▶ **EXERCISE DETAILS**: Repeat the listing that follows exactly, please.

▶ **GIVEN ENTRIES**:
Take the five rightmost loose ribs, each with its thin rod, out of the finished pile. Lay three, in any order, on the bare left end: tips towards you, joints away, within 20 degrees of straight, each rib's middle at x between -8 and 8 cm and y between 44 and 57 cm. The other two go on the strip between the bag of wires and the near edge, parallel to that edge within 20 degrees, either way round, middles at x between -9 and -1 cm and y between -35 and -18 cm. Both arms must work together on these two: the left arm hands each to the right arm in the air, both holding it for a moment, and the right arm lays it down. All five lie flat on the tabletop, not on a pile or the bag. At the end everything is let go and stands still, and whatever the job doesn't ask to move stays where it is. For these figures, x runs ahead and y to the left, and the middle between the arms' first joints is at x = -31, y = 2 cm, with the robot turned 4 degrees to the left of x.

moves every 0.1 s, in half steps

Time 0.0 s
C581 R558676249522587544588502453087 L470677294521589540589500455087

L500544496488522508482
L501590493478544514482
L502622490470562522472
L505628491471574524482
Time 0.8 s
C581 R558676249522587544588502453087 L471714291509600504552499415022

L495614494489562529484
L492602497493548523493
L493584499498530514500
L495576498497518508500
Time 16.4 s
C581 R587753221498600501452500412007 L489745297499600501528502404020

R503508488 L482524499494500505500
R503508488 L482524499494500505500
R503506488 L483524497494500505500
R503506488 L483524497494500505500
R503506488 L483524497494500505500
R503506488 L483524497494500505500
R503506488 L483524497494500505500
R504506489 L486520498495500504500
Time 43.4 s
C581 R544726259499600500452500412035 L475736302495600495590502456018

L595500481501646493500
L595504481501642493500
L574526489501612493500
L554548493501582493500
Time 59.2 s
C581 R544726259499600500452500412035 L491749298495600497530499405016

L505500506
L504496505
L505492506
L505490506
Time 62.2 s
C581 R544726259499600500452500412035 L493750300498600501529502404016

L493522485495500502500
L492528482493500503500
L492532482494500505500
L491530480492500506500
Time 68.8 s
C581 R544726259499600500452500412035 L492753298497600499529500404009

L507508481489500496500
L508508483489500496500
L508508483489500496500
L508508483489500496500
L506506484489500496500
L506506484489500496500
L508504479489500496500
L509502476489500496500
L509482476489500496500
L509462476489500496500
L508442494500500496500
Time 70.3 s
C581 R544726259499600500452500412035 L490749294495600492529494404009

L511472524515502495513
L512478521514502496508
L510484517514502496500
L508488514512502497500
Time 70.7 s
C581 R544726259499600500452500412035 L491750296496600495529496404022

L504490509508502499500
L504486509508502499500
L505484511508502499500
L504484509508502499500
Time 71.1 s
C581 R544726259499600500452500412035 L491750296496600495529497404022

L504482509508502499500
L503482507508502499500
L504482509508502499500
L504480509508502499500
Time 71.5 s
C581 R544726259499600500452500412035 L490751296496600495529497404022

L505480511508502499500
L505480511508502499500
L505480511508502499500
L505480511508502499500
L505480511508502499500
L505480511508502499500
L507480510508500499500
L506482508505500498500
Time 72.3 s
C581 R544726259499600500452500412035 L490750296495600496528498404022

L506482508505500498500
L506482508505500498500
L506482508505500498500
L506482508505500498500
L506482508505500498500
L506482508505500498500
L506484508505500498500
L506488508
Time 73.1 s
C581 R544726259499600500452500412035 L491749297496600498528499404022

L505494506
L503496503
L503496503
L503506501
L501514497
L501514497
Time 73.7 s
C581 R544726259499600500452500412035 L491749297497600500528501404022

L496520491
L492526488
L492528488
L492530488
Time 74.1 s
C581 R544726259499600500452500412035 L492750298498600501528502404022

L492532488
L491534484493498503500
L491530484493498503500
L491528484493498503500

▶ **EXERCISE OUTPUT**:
Take the five rightmost loose ribs, each with its thin rod, out of the finished pile. Lay three, in any order, on the bare left end: tips towards you, joints away, within 20 degrees of straight, each rib's middle at x between -8 and 8 cm and y between 44 and 57 cm. The other two go on the strip between the bag of wires and the near edge, parallel to that edge within 20 degrees, either way round, middles at x between -9 and -1 cm and y between -35 and -18 cm. Both arms must work together on these two: the left arm hands each to the right arm in the air, both holding it for a moment, and the right arm lays it down. All five lie flat on the tabletop, not on a pile or the bag. At the end everything is let go and stands still, and whatever the job doesn't ask to move stays where it is. For these figures, x runs ahead and y to the left, and the middle between the arms' first joints is at x = -31, y = 2 cm, with the robot turned 4 degrees to the left of x.

moves every 0.1 s, in half steps

Time 0.0 s
C581 R558676249522587544588502453087 L470677294521589540589500455087

L500544496488522508482
L501590493478544514482
L502622490470562522472
L505628491471574524482
Time 0.8 s
C581 R558676249522587544588502453087 L471714291509600504552499415022

L495614494489562529484
L492602497493548523493
L493584499498530514500
L495576498497518508500
Time 16.4 s
C581 R587753221498600501452500412007 L489745297499600501528502404020

R503508488 L482524499494500505500
R503508488 L482524499494500505500
R503506488 L483524497494500505500
R503506488 L483524497494500505500
R503506488 L483524497494500505500
R503506488 L483524497494500505500
R503506488 L483524497494500505500
R504506489 L486520498495500504500
Time 43.4 s
C581 R544726259499600500452500412035 L475736302495600495590502456018

L595500481501646493500
L595504481501642493500
L574526489501612493500
L554548493501582493500
Time 59.2 s
C581 R544726259499600500452500412035 L491749298495600497530499405016

L505500506
L504496505
L505492506
L505490506
Time 62.2 s
C581 R544726259499600500452500412035 L493750300498600501529502404016

L493522485495500502500
L492528482493500503500
L492532482494500505500
L491530480492500506500
Time 68.8 s
C581 R544726259499600500452500412035 L492753298497600499529500404009

L507508481489500496500
L508508483489500496500
L508508483489500496500
L508508483489500496500
L506506484489500496500
L506506484489500496500
L508504479489500496500
L509502476489500496500
L509482476489500496500
L509462476489500496500
L508442494500500496500
Time 70.3 s
C581 R544726259499600500452500412035 L490749294495600492529494404009

L511472524515502495513
L512478521514502496508
L510484517514502496500
L508488514512502497500
Time 70.7 s
C581 R544726259499600500452500412035 L491750296496600495529496404022

L504490509508502499500
L504486509508502499500
L505484511508502499500
L504484509508502499500
Time 71.1 s
C581 R544726259499600500452500412035 L491750296496600495529497404022

L504482509508502499500
L503482507508502499500
L504482509508502499500
L504480509508502499500
Time 71.5 s
C581 R544726259499600500452500412035 L490751296496600495529497404022

L505480511508502499500
L505480511508502499500
L505480511508502499500
L505480511508502499500
L505480511508502499500
L505480511508502499500
L507480510508500499500
L506482508505500498500
Time 72.3 s
C581 R544726259499600500452500412035 L490750296495600496528498404022

L506482508505500498500
L506482508505500498500
L506482508505500498500
L506482508505500498500
L506482508505500498500
L506482508505500498500
L506484508505500498500
L506488508
Time 73.1 s
C581 R544726259499600500452500412035 L491749297496600498528499404022

L505494506
L503496503
L503496503
L503506501
L501514497
L501514497
Time 73.7 s
C581 R544726259499600500452500412035 L491749297497600500528501404022

L496520491
L492526488
L492528488
L492530488
Time 74.1 s
C581 R544726259499600500452500412035 L492750298498600501528502404022

L492532488
L491534484493498503500
L491530484493498503500
L491528484493498503500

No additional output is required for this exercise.